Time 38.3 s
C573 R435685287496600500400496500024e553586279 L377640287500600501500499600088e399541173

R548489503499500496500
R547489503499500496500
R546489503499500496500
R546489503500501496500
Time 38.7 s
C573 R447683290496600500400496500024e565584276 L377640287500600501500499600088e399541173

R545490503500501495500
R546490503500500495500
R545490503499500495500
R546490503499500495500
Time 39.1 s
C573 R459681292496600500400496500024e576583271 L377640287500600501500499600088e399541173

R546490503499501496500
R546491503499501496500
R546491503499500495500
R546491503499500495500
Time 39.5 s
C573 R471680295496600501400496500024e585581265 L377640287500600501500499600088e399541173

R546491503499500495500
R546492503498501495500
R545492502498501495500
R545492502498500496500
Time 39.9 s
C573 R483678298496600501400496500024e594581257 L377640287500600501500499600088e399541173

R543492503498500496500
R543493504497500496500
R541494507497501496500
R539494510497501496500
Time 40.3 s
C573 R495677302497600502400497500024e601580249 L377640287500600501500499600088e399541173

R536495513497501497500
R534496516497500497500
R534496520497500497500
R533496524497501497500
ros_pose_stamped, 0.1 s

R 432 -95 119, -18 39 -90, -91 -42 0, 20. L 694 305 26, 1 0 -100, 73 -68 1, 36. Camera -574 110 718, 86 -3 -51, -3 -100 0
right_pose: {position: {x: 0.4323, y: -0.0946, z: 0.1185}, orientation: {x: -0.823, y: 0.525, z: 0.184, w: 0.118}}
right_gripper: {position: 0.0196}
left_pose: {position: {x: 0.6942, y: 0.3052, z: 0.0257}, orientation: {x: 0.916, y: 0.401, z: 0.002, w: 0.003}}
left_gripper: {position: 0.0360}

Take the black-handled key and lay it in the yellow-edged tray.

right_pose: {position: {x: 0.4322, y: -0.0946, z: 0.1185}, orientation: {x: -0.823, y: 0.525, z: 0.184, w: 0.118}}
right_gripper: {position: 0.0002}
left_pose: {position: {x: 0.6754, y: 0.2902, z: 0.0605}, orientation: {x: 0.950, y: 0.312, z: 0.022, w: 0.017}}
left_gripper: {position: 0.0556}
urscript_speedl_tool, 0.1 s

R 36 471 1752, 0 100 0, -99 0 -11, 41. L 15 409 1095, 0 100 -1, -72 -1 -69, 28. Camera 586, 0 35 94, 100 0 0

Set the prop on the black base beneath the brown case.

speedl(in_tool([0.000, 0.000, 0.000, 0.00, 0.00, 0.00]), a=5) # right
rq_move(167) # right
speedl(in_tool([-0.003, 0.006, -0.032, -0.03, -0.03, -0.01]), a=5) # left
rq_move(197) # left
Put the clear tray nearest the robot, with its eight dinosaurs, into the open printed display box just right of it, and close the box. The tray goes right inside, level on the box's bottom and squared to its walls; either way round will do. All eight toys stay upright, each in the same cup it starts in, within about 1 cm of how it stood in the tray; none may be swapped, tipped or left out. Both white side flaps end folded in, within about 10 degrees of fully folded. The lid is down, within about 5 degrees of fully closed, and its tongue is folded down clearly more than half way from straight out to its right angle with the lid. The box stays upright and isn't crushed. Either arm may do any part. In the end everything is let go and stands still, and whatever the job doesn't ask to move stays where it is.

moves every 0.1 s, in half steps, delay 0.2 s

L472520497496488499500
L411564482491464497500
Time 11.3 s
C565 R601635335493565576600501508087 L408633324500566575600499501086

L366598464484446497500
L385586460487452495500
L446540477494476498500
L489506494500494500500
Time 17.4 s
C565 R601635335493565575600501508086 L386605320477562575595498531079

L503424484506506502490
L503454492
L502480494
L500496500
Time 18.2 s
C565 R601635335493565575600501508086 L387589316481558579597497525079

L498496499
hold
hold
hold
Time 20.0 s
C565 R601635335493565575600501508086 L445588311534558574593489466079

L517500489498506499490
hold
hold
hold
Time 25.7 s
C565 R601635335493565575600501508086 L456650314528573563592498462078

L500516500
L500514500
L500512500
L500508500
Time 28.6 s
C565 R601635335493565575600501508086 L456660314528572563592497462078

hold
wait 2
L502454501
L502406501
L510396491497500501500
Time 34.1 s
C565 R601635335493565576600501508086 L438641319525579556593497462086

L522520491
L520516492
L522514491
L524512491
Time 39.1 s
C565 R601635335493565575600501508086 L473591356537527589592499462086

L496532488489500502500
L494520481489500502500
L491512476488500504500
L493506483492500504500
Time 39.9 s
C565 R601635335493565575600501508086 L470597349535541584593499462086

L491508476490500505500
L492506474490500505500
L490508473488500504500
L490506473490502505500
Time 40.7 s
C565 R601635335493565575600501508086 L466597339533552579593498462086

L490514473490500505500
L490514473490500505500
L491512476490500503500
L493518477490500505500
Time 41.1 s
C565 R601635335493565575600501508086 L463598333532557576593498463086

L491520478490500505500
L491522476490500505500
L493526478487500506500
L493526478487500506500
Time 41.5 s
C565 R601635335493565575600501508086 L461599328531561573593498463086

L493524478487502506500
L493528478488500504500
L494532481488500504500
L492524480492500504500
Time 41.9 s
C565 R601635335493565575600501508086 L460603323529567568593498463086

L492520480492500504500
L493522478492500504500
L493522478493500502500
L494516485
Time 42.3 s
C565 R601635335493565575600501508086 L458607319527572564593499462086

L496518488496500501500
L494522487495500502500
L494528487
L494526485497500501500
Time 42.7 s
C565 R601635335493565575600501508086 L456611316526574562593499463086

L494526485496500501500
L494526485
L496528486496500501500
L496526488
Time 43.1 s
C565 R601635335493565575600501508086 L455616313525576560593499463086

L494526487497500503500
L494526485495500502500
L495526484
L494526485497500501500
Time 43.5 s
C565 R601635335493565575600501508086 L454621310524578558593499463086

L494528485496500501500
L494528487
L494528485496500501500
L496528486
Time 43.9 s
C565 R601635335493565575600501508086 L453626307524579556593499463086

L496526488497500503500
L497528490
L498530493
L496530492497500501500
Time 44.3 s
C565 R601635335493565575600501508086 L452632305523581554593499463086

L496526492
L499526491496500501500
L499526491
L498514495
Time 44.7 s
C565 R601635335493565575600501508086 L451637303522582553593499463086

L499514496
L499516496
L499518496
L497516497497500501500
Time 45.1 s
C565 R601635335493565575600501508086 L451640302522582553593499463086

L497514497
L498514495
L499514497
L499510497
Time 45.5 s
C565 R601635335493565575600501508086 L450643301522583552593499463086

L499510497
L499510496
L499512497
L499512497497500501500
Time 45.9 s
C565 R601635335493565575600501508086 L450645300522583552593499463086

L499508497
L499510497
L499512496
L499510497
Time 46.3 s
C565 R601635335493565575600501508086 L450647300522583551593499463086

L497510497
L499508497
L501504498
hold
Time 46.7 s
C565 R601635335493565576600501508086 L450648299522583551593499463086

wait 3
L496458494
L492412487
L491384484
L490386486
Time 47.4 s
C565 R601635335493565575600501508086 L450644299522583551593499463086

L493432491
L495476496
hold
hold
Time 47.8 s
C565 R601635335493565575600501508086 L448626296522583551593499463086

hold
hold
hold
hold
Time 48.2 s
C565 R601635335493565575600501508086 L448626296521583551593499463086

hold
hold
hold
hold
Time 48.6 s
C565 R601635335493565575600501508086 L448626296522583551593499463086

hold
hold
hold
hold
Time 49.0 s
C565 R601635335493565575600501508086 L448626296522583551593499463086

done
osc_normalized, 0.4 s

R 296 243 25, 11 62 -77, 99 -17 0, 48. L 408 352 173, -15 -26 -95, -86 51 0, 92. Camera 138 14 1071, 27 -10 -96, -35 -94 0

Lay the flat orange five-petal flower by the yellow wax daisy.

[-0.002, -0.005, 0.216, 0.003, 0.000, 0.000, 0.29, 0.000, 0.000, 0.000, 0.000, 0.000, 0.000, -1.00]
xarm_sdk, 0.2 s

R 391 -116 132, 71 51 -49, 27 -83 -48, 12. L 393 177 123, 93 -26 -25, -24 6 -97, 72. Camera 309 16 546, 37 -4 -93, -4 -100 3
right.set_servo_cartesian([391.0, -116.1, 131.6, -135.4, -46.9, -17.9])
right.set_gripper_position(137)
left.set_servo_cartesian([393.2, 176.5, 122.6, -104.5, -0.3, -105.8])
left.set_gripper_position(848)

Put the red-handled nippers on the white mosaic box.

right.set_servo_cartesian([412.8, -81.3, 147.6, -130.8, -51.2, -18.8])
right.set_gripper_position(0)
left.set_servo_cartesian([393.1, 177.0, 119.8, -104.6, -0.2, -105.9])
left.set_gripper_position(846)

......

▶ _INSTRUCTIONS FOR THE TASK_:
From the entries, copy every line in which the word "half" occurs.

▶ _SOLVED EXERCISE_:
Put the clear tray nearest the robot, with its eight dinosaurs, into the open printed display box just right of it, and close the box. The tray goes right inside, level on the box's bottom and squared to its walls; either way round will do. All eight toys stay upright, each in the same cup it starts in, within about 1 cm of how it stood in the tray; none may be swapped, tipped or left out. Both white side flaps end folded in, within about 10 degrees of fully folded. The lid is down, within about 5 degrees of fully closed, and its tongue is folded down clearly more than half way from straight out to its right angle with the lid. The box stays upright and isn't crushed. Either arm may do any part. In the end everything is let go and stands still, and whatever the job doesn't ask to move stays where it is.
moves every 0.1 s, in half steps, delay 0.2 s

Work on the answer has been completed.